Higher interest rates that further hurt consumers are not the answer 

Increasing the interest rate is not the answer to suppress inflation and instead focus should be placed on larger problems such as load shedding to bring inflation under control. 

“South Africa has bigger problems at this stage in the form of ongoing load shedding which has a tremendous impact on inflation, cost price inflation, transport costs and the general cost of living of consumers,” says Thys van Zyl, head of product development at Everest Wealth. 

“If we cannot reduce load shedding’s impact on inflation, we will not be able to bring down stubborn inflation – even if the interest rate is raised three or four more times. The interest rate has been raised so many times over the past 16 months and it is clear that it is not working to curb inflation.” 

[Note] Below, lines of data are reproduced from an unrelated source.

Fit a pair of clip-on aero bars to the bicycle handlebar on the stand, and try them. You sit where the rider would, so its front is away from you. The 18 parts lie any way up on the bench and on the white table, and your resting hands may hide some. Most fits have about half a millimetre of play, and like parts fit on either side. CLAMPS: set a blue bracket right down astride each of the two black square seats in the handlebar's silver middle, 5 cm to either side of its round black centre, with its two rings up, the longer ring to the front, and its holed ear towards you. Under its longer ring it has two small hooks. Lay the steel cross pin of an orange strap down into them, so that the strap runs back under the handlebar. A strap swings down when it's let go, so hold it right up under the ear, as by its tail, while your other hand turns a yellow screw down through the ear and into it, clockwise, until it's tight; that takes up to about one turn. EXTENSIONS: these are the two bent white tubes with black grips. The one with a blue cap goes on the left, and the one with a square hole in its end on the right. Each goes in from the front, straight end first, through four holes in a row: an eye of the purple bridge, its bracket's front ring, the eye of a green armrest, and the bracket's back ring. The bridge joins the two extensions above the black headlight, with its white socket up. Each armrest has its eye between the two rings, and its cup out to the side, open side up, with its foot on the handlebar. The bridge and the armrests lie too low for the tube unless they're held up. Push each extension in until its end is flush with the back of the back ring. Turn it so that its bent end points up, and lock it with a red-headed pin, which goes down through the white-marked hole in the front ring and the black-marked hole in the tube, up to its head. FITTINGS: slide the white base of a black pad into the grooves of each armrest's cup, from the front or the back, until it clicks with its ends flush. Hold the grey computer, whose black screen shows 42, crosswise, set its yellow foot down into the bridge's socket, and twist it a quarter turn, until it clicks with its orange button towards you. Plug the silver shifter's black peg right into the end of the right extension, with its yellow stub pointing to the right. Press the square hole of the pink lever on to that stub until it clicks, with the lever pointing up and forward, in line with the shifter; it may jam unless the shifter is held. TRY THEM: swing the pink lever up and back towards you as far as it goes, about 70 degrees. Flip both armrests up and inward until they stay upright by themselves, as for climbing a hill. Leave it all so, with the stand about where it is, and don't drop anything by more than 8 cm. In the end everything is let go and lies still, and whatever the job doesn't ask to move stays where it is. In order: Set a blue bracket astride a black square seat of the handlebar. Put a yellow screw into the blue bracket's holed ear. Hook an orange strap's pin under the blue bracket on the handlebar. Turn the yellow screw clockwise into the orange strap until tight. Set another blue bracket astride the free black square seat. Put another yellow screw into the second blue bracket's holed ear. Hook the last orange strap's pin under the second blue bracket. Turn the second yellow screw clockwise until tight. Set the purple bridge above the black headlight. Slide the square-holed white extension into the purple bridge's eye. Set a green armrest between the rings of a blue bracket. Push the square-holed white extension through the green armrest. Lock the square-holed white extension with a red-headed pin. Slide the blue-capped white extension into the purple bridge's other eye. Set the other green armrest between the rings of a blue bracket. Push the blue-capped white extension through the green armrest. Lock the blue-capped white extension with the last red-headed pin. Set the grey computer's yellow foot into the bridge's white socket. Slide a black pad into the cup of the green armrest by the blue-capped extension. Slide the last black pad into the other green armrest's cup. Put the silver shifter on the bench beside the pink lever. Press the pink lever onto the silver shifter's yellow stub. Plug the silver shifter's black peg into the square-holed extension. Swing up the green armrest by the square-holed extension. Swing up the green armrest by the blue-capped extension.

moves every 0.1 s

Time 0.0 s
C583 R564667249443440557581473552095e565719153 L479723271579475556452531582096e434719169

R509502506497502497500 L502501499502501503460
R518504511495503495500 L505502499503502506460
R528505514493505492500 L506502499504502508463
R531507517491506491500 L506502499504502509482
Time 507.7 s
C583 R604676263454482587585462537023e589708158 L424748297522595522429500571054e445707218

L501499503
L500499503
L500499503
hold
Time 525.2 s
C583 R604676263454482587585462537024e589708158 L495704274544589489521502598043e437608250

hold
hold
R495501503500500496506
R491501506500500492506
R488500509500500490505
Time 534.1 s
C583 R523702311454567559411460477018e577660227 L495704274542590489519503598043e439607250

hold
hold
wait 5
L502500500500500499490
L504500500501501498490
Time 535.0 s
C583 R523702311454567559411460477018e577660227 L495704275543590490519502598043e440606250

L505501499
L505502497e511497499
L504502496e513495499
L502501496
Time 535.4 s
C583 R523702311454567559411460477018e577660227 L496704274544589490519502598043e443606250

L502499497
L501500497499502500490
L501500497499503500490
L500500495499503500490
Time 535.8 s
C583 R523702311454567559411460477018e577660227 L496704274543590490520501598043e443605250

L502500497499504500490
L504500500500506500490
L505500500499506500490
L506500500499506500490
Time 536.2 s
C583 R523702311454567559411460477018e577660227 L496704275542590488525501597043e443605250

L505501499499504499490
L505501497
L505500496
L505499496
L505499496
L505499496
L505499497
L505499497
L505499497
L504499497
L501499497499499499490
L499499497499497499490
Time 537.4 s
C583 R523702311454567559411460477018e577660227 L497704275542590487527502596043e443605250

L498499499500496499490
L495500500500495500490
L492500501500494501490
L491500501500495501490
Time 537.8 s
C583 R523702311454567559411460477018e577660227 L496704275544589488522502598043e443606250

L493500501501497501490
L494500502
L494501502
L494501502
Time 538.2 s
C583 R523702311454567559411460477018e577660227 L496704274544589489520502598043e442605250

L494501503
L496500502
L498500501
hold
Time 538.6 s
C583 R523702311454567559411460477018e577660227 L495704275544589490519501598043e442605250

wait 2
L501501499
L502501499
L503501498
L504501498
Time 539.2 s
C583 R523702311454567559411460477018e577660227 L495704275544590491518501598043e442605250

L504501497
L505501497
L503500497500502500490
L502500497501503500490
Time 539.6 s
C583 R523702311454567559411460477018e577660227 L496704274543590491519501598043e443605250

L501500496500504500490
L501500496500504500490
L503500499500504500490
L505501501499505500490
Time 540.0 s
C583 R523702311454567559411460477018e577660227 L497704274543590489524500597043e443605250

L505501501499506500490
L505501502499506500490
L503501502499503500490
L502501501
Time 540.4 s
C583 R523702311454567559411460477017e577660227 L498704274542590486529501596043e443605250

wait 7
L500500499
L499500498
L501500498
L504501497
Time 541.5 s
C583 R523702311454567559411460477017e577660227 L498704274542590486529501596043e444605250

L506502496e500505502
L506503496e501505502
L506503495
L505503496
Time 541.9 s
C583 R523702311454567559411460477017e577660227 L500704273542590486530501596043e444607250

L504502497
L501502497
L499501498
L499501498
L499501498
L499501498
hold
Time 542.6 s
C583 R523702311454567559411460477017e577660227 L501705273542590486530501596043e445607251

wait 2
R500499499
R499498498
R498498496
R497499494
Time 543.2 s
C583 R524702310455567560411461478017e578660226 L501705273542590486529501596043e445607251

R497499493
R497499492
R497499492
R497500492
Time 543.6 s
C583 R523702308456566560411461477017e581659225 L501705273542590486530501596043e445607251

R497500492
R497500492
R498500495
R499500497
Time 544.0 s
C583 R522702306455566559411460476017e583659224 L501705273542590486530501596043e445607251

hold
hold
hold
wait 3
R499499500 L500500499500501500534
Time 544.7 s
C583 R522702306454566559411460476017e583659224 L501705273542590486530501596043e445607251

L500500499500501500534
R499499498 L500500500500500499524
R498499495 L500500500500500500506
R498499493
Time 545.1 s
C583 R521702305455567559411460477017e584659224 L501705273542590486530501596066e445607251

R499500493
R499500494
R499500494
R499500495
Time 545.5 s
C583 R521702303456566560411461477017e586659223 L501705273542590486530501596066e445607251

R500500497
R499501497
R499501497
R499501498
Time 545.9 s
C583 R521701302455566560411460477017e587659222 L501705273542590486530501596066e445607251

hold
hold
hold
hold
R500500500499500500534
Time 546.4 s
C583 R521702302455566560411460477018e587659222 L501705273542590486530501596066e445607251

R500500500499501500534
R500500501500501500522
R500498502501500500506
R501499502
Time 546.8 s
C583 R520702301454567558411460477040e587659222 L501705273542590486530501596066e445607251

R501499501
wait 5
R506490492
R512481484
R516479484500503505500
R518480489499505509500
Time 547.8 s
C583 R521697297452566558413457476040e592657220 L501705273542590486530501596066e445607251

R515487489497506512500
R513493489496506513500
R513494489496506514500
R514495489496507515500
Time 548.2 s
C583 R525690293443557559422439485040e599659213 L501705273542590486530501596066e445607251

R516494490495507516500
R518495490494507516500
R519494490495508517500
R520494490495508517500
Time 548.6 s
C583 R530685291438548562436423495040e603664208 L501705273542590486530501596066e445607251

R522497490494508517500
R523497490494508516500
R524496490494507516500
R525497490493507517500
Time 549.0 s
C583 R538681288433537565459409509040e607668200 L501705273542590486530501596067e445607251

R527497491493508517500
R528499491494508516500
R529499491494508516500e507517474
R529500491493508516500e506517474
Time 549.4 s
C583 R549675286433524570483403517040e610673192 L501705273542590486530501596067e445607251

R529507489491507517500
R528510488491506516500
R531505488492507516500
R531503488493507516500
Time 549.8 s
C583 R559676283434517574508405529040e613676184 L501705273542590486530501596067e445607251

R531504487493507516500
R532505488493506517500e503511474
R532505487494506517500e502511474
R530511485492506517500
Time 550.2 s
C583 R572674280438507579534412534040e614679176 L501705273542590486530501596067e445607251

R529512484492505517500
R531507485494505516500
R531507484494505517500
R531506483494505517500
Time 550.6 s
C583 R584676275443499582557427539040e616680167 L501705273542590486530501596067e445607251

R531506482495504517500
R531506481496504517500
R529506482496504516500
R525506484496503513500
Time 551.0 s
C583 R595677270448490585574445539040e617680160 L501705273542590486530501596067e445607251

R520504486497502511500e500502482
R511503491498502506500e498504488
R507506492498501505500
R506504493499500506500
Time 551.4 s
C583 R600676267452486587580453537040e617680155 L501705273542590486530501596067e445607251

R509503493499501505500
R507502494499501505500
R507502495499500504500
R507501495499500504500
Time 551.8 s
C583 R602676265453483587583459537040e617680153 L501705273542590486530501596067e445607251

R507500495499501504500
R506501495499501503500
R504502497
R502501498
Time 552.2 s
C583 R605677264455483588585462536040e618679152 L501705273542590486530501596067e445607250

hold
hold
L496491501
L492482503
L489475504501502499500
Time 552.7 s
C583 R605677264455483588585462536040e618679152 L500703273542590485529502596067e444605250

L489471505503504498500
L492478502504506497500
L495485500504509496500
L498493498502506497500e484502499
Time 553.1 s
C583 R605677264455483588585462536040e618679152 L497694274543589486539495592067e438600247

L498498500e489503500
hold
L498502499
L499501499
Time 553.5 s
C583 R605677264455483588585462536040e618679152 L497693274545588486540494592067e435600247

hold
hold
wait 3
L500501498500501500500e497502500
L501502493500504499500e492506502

The SA Reserve Bank’s monetary policy committee hiked interest rates by 50 basis points on Thursday while an increase of 25 basis points was expected. This was the ninth consecutive increase and the interest rate has already been increased by 425 basis points since November 2021. 

“The Reserve Bank will definitely have to start looking at other options than just applying interest rate increases. Proactive thinking will have to be done to see how it can be made easier for cash-strapped consumers with the cost-of-living skyrocketing.” 

The interest rate hikes mean that consumers must reach even deeper into their pockets with credit card and store debt becoming more expensive and personal loans and car and home payments rising. 

Consumers who took on the debt when the interest rate was much lower may now struggle to service their debt or simply cannot afford it anymore. However, the average salary in the country does not increase at the same rate and makes South Africans increasingly poor. 

According to Van Zyl, consumers must take proactive steps to protect themselves financially. “Try to build a buffer into your budget or have room to manoeuvre for unforeseen expenses such as sharp rises due to interest rate increases. Work smarter with debt and try to avoid short-term debt with higher rates as well as increasing debt. Instead, try to pay off debt faster and thus save interest. Cut bad habits or unnecessary expenses from your budget and try to invest that money instead.” 

Interest rate increases affect investors positively and negatively. People with investments and money in the bank are positively affected by this, while an increase in interest rates is generally negative for stocks. 

“With higher interest rates, everything becomes more expensive and this can result in people withdrawing more money from investments to keep up with rising living costs. In the midst of turbulent times, a financial advisor can advise clients on which strategies to follow and where to invest in order to meet unique expectations.”